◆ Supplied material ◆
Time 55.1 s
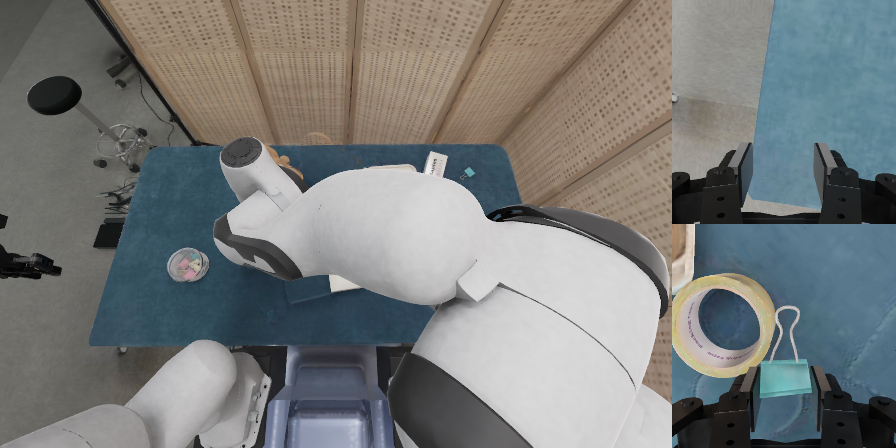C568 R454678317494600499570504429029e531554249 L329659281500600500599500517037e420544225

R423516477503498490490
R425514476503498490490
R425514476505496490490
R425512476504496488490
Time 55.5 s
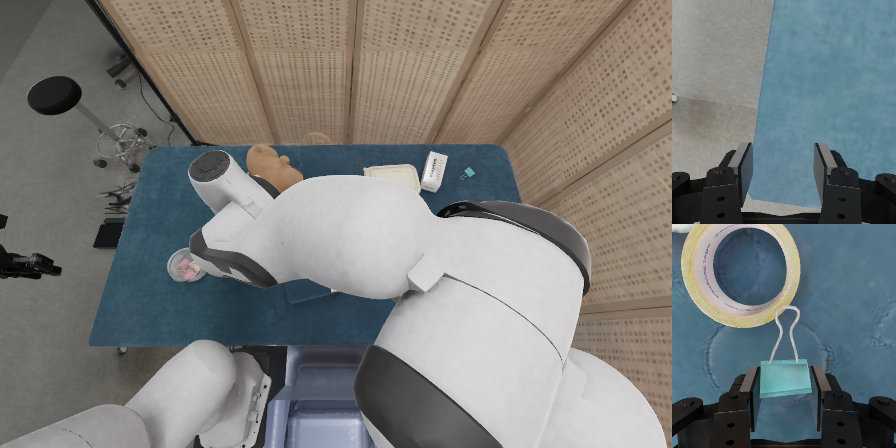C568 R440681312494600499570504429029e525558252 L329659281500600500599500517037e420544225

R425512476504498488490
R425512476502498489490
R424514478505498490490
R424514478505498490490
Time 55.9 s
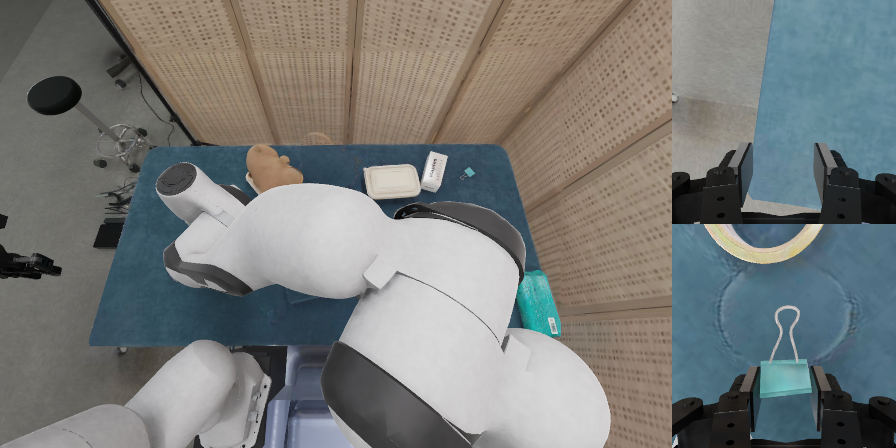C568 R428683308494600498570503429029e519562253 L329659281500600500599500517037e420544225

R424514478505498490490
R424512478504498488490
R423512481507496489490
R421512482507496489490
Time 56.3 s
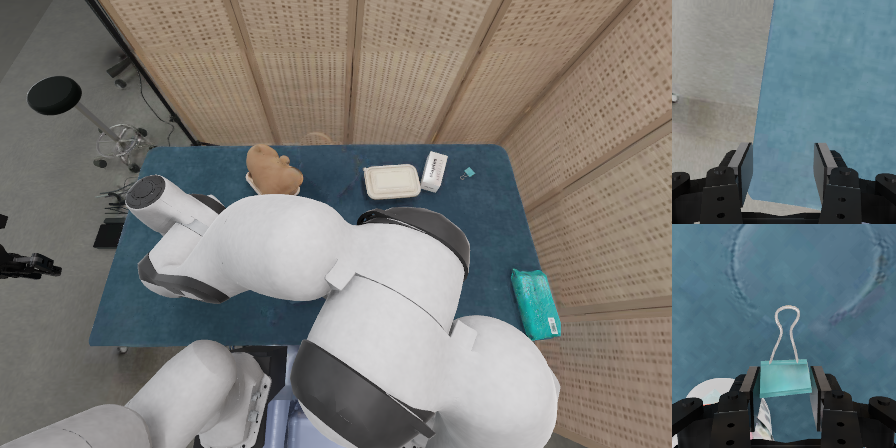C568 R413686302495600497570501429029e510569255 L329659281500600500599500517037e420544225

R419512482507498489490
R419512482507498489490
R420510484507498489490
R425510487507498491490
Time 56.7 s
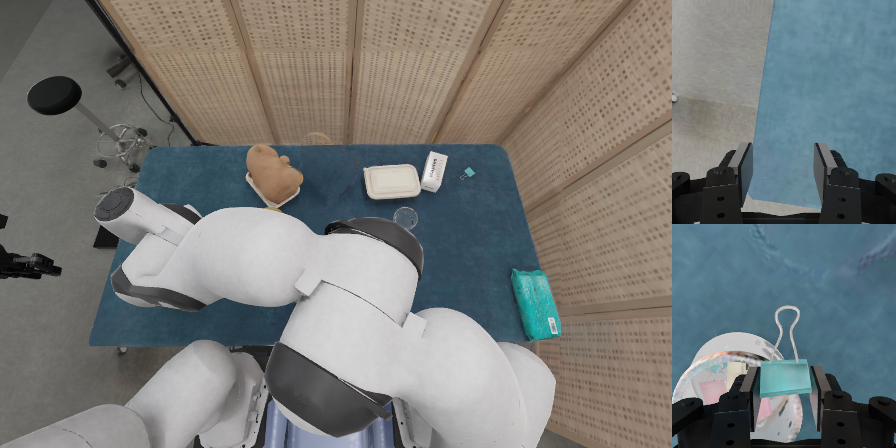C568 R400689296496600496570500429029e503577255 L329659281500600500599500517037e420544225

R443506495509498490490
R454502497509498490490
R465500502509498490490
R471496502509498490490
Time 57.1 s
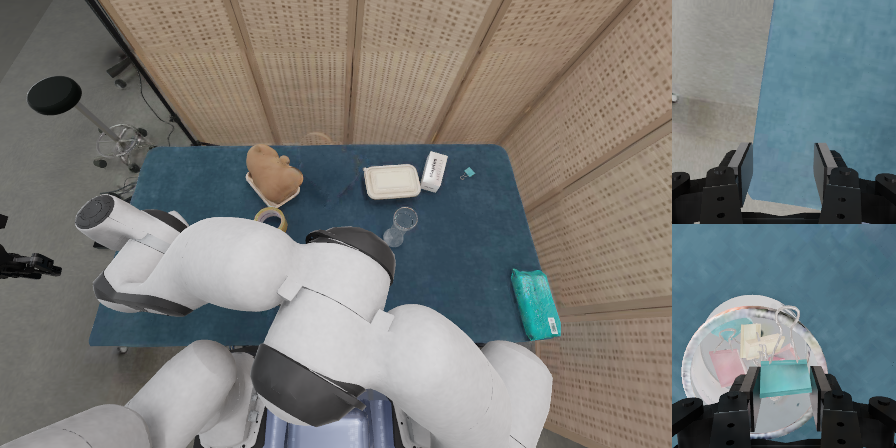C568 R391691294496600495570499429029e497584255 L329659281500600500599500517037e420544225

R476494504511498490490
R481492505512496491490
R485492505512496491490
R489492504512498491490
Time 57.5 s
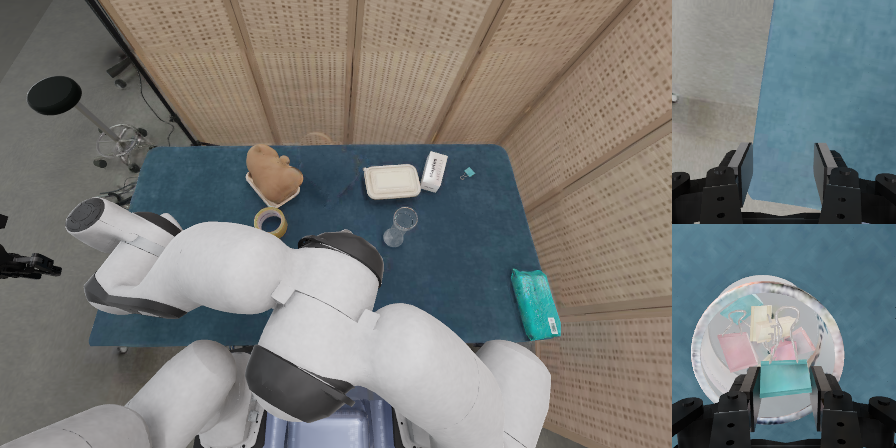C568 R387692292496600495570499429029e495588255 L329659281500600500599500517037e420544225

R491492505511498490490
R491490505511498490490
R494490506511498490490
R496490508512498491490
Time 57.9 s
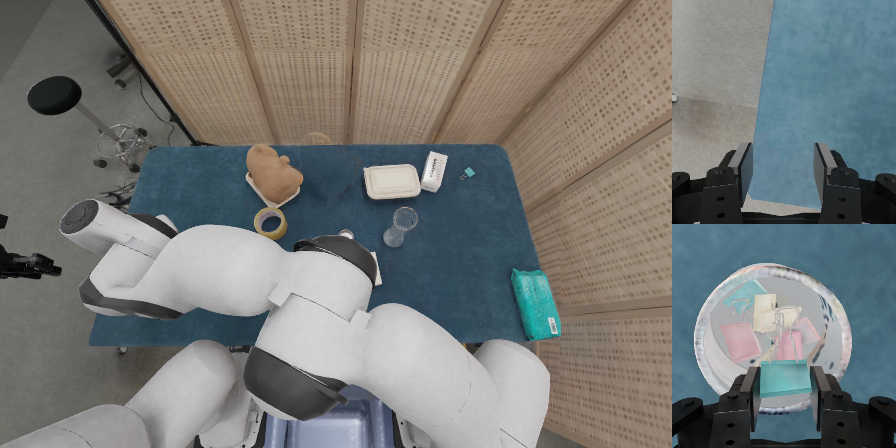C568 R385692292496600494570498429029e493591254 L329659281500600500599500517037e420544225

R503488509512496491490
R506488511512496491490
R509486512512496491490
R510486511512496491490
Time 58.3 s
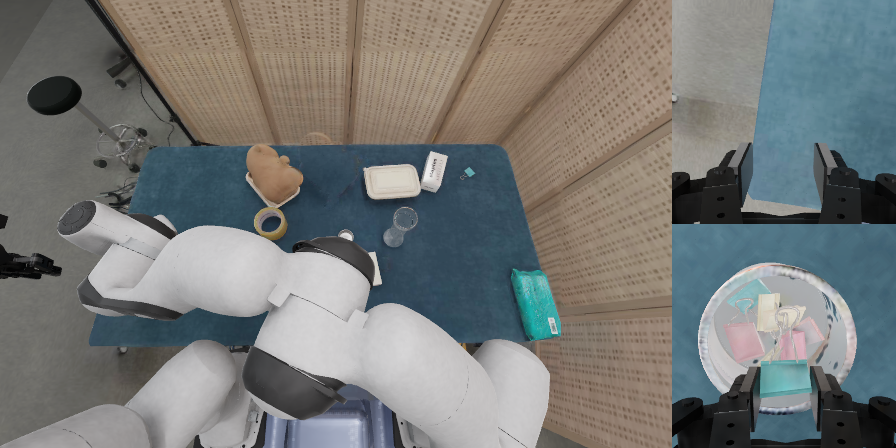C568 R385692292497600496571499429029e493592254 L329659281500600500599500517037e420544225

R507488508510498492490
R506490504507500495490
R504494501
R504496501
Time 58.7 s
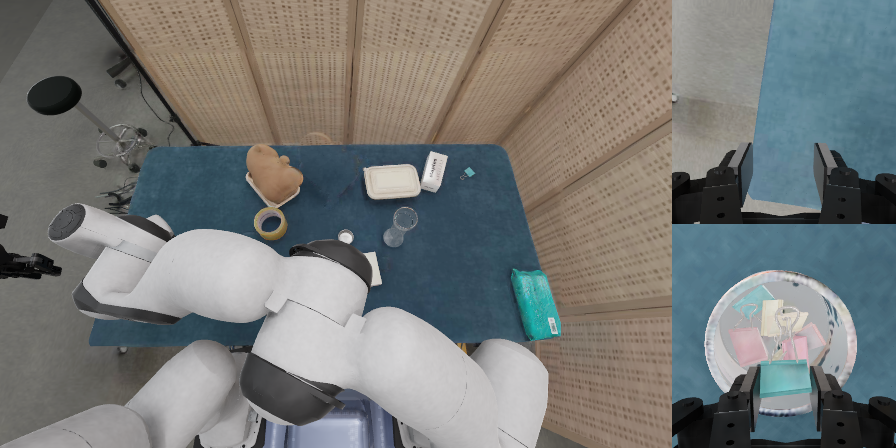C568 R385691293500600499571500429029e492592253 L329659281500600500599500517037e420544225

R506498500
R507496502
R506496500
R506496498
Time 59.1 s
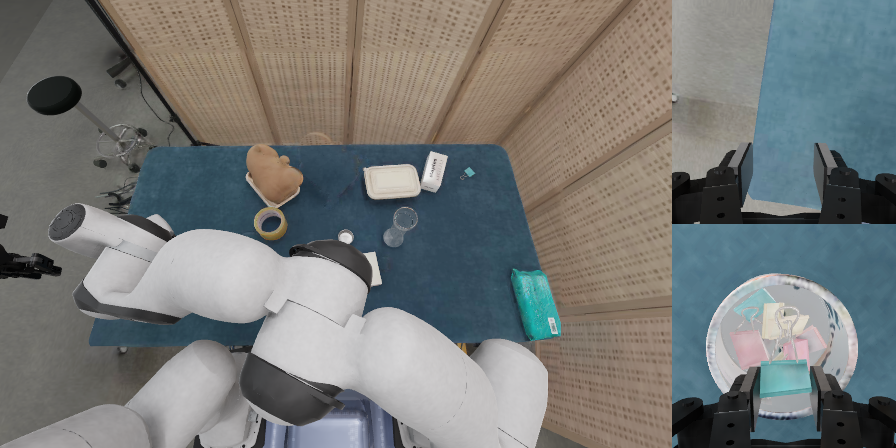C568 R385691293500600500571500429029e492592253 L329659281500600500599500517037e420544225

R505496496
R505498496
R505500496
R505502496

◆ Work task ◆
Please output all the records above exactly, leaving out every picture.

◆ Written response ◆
Time 55.1 s
C568 R454678317494600499570504429029e531554249 L329659281500600500599500517037e420544225

R423516477503498490490
R425514476503498490490
R425514476505496490490
R425512476504496488490
Time 55.5 s
C568 R440681312494600499570504429029e525558252 L329659281500600500599500517037e420544225

R425512476504498488490
R425512476502498489490
R424514478505498490490
R424514478505498490490
Time 55.9 s
C568 R428683308494600498570503429029e519562253 L329659281500600500599500517037e420544225

R424514478505498490490
R424512478504498488490
R423512481507496489490
R421512482507496489490
Time 56.3 s
C568 R413686302495600497570501429029e510569255 L329659281500600500599500517037e420544225

R419512482507498489490
R419512482507498489490
R420510484507498489490
R425510487507498491490
Time 56.7 s
C568 R400689296496600496570500429029e503577255 L329659281500600500599500517037e420544225

R443506495509498490490
R454502497509498490490
R465500502509498490490
R471496502509498490490
Time 57.1 s
C568 R391691294496600495570499429029e497584255 L329659281500600500599500517037e420544225

R476494504511498490490
R481492505512496491490
R485492505512496491490
R489492504512498491490
Time 57.5 s
C568 R387692292496600495570499429029e495588255 L329659281500600500599500517037e420544225

R491492505511498490490
R491490505511498490490
R494490506511498490490
R496490508512498491490
Time 57.9 s
C568 R385692292496600494570498429029e493591254 L329659281500600500599500517037e420544225

R503488509512496491490
R506488511512496491490
R509486512512496491490
R510486511512496491490
Time 58.3 s
C568 R385692292497600496571499429029e493592254 L329659281500600500599500517037e420544225

R507488508510498492490
R506490504507500495490
R504494501
R504496501
Time 58.7 s
C568 R385691293500600499571500429029e492592253 L329659281500600500599500517037e420544225

R506498500
R507496502
R506496500
R506496498
Time 59.1 s
C568 R385691293500600500571500429029e492592253 L329659281500600500599500517037e420544225

R505496496
R505498496
R505500496
R505502496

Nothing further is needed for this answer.